Pubdate: Wed, 09 Mar 2016
Source: Boston Globe (MA)
Copyright: 2016 Globe Newspaper Company
Contact: http://services.bostonglobe.com/news/opeds/letter.aspx?id=6340
Website: http://bostonglobe.com/
Details: http://www.mapinc.org/media/52
Author: David Scharfenberg
Bookmark: http://www.mapinc.org/testing.htm (Drug Testing)

OPIOID BILL WOULD REQUIRE STUDENT DRUG SCREENINGS

Governor Charlie Baker sought much tougher legislation to deal with 
the opioid addiction crisis, but his spokesman said Tuesday that the 
current bill is "a strong step in the right direction.

The Legislature is poised to approve a bill this week that would 
require schools to conduct screenings of students for drug abuse and 
work to curb opioid use by limiting doctors' initial prescriptions to 
seven days.

Parents and students would have the ability to opt out of the screen, 
which would come in the form of a confidential interview with 
children at two still-to-be-determined grade levels.

The long-awaited legislation, the product of a compromise between 
House and Senate negotiators, is Beacon Hill's latest response to an 
opioid scourge that leaves about 100 Massachusetts residents dead every month.

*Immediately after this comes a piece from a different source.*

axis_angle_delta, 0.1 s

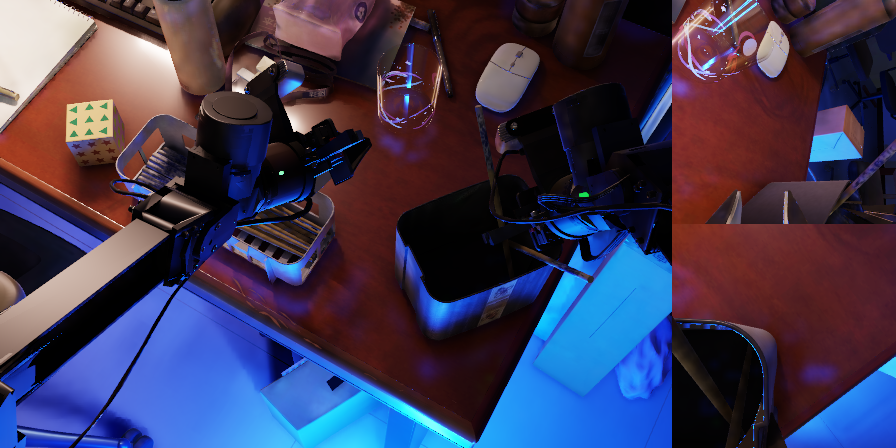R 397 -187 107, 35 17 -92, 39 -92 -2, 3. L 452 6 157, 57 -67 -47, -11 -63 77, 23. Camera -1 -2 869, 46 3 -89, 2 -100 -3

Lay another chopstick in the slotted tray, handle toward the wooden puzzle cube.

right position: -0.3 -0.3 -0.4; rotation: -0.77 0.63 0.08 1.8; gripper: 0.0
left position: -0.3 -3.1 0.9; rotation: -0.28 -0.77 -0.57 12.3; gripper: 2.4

The measure is not as far-reaching as a proposal made by Governor 
Charlie Baker last fall. But his office offered praise for the 
legislation Tuesday night.

"Governor Baker appreciates the Legislature's work on this bill, 
which takes a strong step in the right direction," said Lizzy Guyton, 
a spokeswoman for the governor, in a written statement, adding later, 
"moving forward, the administration is committed to collaborating 
with the Legislature, law enforcement, and treatment providers to 
continue fighting this public health crisis."

The opioid scourge has become an urgent priority for government 
officials across the country, bedeviling lawmakers from New Hampshire 
to Washington state in recent years and seeping into the 2016 
presidential race.

Baker has made tackling the issue a top priority. And the legislation 
that emerged Tuesday night counts as a partial victory.

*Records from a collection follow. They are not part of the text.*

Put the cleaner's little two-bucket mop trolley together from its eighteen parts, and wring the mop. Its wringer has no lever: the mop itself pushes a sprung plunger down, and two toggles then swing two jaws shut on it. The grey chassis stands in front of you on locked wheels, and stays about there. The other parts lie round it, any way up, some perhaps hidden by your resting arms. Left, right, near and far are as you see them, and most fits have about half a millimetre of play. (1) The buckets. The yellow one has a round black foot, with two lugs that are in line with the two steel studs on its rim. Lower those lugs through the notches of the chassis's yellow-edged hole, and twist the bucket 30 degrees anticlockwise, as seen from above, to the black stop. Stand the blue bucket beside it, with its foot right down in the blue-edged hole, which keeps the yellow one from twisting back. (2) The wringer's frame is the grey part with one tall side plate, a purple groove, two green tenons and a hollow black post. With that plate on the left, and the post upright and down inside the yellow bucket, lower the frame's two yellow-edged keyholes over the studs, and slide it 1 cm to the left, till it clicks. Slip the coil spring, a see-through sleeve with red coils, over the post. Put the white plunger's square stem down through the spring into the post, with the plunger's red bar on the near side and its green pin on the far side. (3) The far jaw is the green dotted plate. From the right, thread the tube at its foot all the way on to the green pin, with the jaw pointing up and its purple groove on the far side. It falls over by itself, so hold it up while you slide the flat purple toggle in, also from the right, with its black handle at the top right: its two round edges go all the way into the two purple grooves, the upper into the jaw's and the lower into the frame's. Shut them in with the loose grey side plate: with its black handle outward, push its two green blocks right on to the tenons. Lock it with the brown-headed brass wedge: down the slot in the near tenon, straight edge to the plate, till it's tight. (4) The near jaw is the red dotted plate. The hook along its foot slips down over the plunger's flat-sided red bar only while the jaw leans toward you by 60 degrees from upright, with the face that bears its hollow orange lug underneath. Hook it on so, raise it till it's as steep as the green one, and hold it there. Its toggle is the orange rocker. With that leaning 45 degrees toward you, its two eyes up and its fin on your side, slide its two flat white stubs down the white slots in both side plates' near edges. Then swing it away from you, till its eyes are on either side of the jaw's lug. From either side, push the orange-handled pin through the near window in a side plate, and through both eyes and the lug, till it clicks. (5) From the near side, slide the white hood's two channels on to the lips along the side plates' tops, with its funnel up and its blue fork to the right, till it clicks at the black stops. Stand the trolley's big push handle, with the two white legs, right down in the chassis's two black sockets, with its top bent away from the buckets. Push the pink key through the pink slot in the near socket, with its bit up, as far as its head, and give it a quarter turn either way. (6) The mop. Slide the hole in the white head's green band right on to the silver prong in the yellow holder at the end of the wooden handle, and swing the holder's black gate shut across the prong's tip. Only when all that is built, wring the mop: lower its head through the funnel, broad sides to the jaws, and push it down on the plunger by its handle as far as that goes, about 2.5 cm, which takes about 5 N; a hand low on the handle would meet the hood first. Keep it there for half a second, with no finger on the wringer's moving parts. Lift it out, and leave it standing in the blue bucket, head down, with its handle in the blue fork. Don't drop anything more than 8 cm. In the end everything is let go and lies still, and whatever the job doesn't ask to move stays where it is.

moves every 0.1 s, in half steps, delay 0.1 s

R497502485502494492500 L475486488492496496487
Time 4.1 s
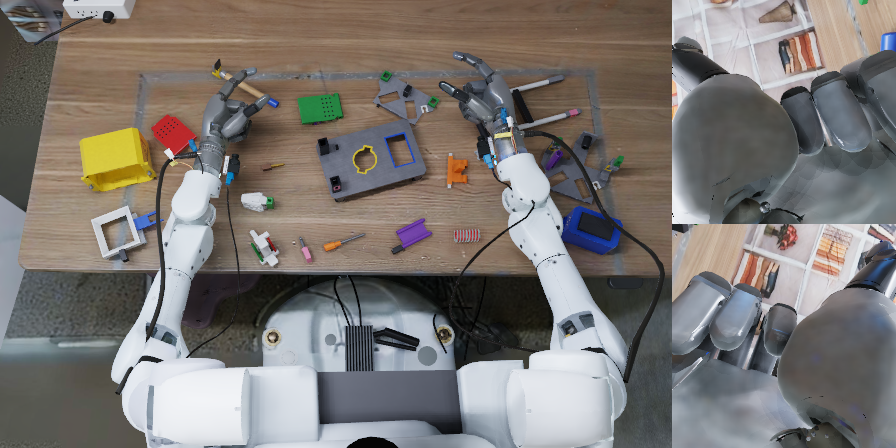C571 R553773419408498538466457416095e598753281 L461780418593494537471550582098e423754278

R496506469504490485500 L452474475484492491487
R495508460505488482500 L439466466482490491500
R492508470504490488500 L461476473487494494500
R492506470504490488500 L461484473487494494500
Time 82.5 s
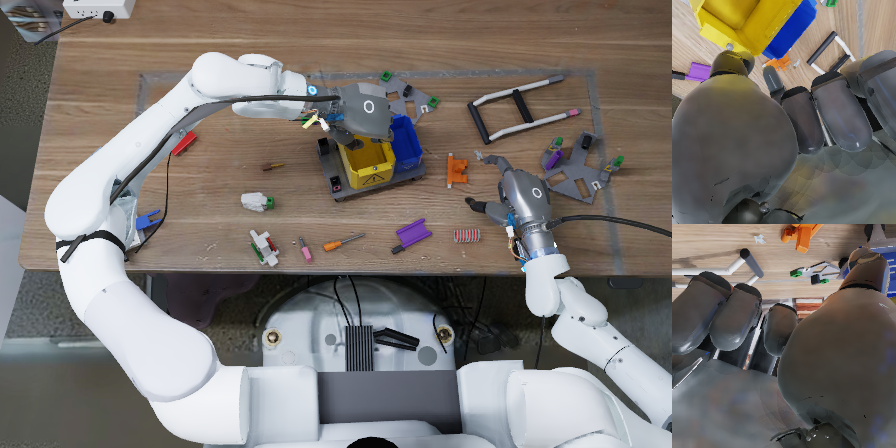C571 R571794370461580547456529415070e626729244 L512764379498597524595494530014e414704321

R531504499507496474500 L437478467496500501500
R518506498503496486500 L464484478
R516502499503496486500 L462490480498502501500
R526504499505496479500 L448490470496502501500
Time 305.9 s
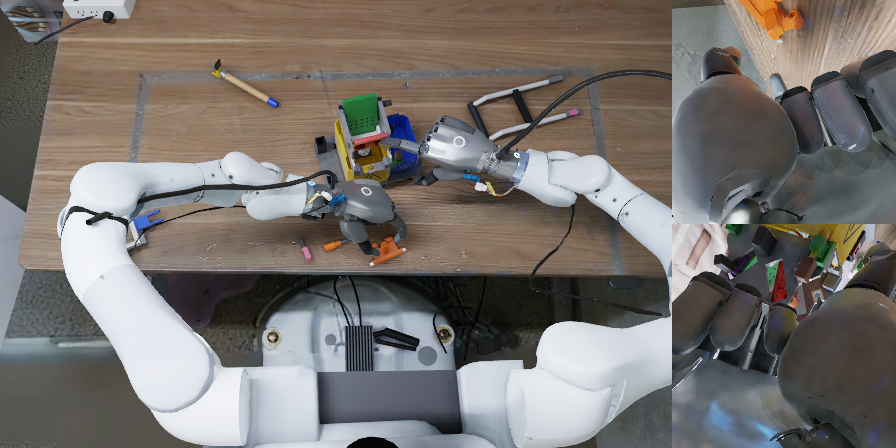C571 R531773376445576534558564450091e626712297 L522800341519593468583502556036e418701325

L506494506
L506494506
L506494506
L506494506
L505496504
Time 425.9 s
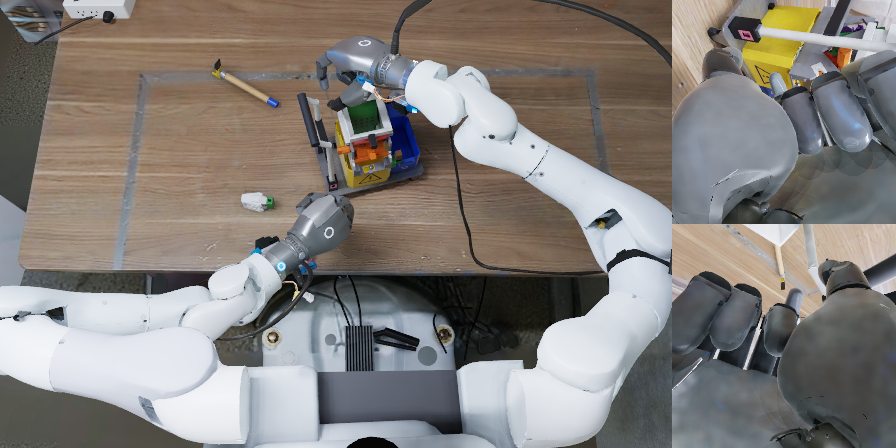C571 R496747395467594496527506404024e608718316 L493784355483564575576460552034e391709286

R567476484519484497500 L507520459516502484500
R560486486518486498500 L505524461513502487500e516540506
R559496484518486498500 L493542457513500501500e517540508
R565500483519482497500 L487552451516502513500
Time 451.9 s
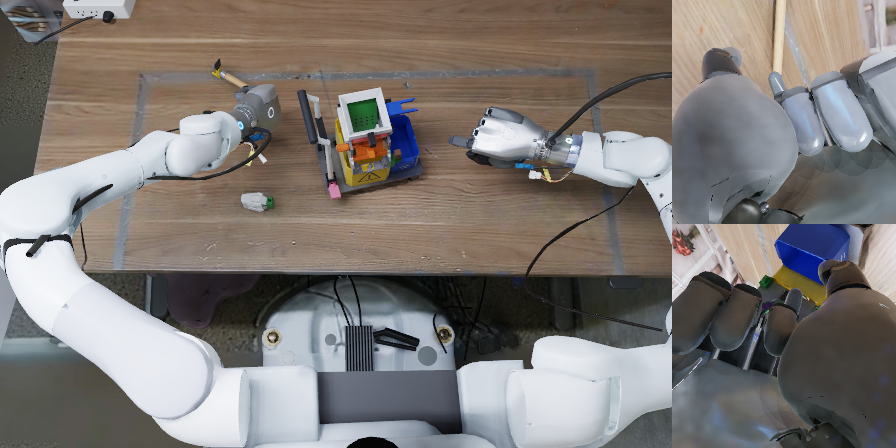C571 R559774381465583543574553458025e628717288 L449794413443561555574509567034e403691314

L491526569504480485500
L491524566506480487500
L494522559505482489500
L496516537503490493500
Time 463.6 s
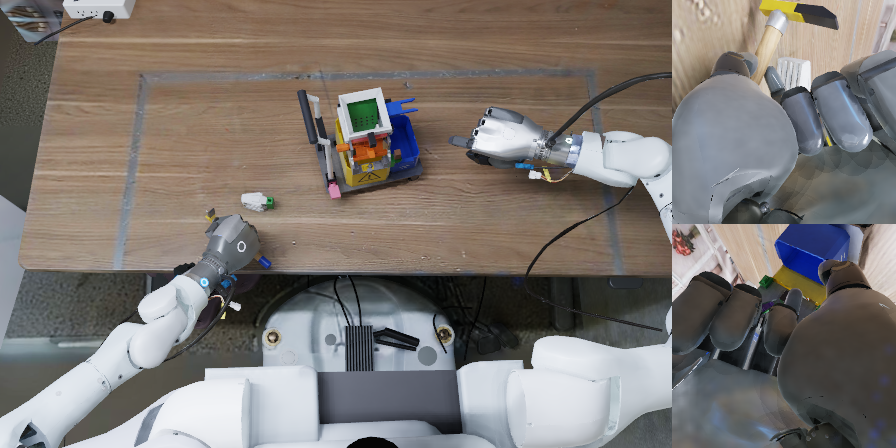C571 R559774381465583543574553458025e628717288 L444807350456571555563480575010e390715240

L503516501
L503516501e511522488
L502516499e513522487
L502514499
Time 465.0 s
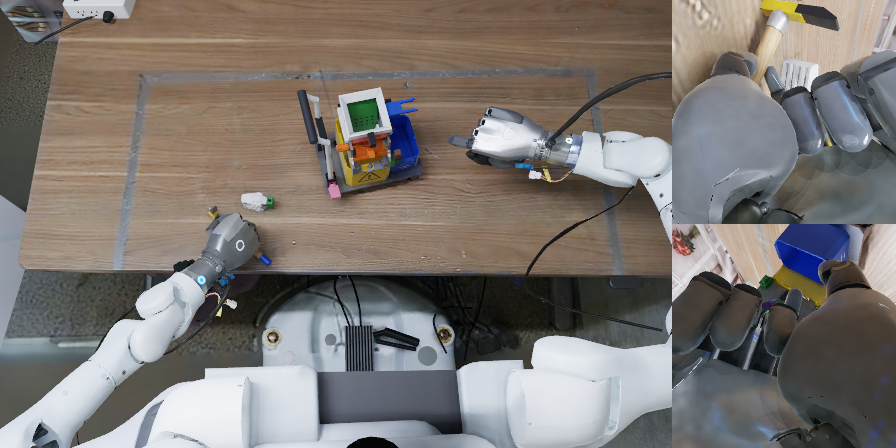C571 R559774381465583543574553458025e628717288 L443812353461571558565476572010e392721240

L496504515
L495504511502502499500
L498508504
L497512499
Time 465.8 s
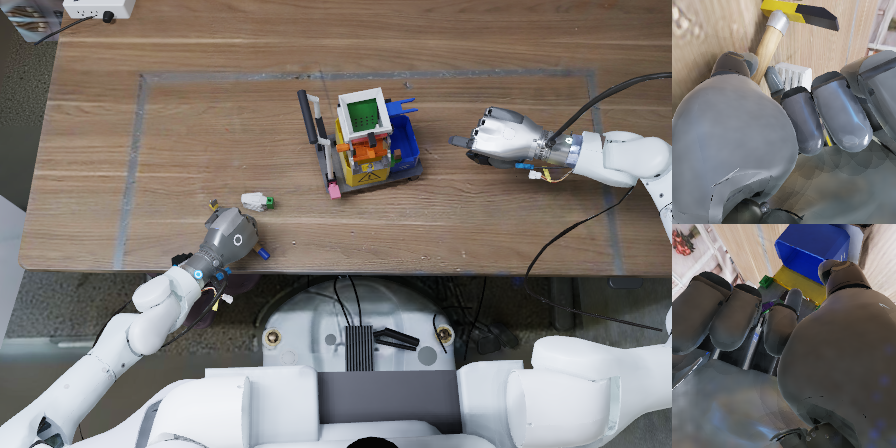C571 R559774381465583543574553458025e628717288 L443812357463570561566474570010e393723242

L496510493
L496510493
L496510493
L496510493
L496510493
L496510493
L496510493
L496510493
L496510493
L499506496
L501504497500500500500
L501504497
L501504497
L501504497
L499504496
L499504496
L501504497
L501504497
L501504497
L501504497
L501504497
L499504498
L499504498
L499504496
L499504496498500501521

In October, the governor called for a tight, three-day limit on 
initial opioid prescriptions. But the proposal ran into stiff 
opposition from the Massachusetts Medical Society and other prominent 
medical groups, which argued it interfered too much with the 
doctor-patient relationship.

Lawmakers are in position to approve a seven-day limit instead, with 
exceptions for acute medical conditions, chronic pain, pain 
associated with cancer diagnoses, and palliative care. That 
compromise drew praise from Dennis Dimitri, president of the Medical 
Society, who said Baker's proposed three-day limit "could really be 
detrimental" to patients trying "to get adequate pain medications."

The governor also wanted to give hospitals new authority to hold 
addicts against their will for 72 hours, evaluate them, and decide 
whether to seek legal permission for substantially longer commitments.

Critics raised civil liberties concerns and maintained that the state 
does not have enough treatment beds to accommodate the spike in 
patients the policy might create. Legislators dropped the 72-hour 
hold proposal and swapped in a measure requiring an evaluation, 
within 24 hours, of anyone who arrives at an acute care hospital with 
signs of an overdose.

Lawmakers say the opioid problem is complex. And the bill, set for a 
vote in the House on Wednesday and in the Senate on Thursday, takes a 
wide-ranging approach, touching pharmaceutical companies, doctors, 
patients, and students.

State Senator Jennifer Flanagan, a Leominster Democrat who pushed for 
the school screenings, said her measure and the provision requiring 
an evaluation for those who show up at hospitals with signs of an 
overdose would create "some new entry points into treatment that we 
didn't have before."

Another provision of the bill would allow patients to partially fill 
their prescriptions - declining to take the full number of pills 
prescribed by their doctors.

The legislation would also require pharmaceutical companies to 
develop plans for the collection and disposal of unwanted 
medications. Such plans could include, among other things, drug 
mail-back programs and more kiosks where patients can drop off 
medications they do not need.

Lawmakers across the country have struggled to contain the opioid 
crisis. But Massachusetts legislators said Tuesday night that they 
are optimistic the new bill, if passed as expected, can have a real effect.

"I honestly think it has the capability to make a profound impact on 
people's lives," said state Senator Karen Spilka, an Ashland Democrat 
who chairs the powerful Senate Ways and Means Committee. "With this 
bill, we're engaging the entire health care ecosystem."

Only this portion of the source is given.